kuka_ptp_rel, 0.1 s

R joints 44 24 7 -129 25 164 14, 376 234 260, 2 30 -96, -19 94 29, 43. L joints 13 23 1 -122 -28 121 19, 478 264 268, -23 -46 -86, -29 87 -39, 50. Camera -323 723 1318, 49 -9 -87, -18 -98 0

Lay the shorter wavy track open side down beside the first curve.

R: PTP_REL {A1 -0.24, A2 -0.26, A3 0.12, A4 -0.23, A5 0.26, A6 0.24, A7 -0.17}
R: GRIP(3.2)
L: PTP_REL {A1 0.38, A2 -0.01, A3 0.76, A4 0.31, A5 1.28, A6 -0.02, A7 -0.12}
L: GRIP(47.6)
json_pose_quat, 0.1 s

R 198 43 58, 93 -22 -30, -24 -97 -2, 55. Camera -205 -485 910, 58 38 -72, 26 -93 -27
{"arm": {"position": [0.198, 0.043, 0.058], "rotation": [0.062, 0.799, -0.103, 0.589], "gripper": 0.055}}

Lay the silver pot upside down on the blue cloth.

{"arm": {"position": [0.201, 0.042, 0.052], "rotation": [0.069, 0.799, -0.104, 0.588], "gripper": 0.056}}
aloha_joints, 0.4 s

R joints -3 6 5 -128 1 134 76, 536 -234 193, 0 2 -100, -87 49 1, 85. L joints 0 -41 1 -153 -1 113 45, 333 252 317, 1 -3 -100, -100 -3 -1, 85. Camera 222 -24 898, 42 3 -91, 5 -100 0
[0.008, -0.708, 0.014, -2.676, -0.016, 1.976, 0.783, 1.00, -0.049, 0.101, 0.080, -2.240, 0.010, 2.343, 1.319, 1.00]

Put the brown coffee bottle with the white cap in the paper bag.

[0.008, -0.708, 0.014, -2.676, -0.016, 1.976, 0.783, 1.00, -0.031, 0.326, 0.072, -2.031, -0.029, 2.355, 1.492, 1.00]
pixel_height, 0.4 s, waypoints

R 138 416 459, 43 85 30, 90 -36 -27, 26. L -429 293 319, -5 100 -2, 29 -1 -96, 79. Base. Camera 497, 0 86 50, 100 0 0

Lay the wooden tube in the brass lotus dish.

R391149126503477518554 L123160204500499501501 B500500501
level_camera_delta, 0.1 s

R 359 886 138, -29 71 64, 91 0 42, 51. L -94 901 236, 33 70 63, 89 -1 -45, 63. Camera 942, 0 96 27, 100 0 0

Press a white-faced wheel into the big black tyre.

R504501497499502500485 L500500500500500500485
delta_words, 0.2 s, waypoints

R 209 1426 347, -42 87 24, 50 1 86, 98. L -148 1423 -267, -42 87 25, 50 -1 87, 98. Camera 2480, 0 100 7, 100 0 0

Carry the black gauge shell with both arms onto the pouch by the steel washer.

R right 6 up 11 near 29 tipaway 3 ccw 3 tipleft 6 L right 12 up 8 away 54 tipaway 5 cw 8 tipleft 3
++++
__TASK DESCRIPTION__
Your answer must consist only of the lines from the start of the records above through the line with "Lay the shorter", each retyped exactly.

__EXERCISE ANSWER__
kuka_ptp_rel, 0.1 s

R joints 44 24 7 -129 25 164 14, 376 234 260, 2 30 -96, -19 94 29, 43. L joints 13 23 1 -122 -28 121 19, 478 264 268, -23 -46 -86, -29 87 -39, 50. Camera -323 723 1318, 49 -9 -87, -18 -98 0

Lay the shorter wavy track open side down beside the first curve.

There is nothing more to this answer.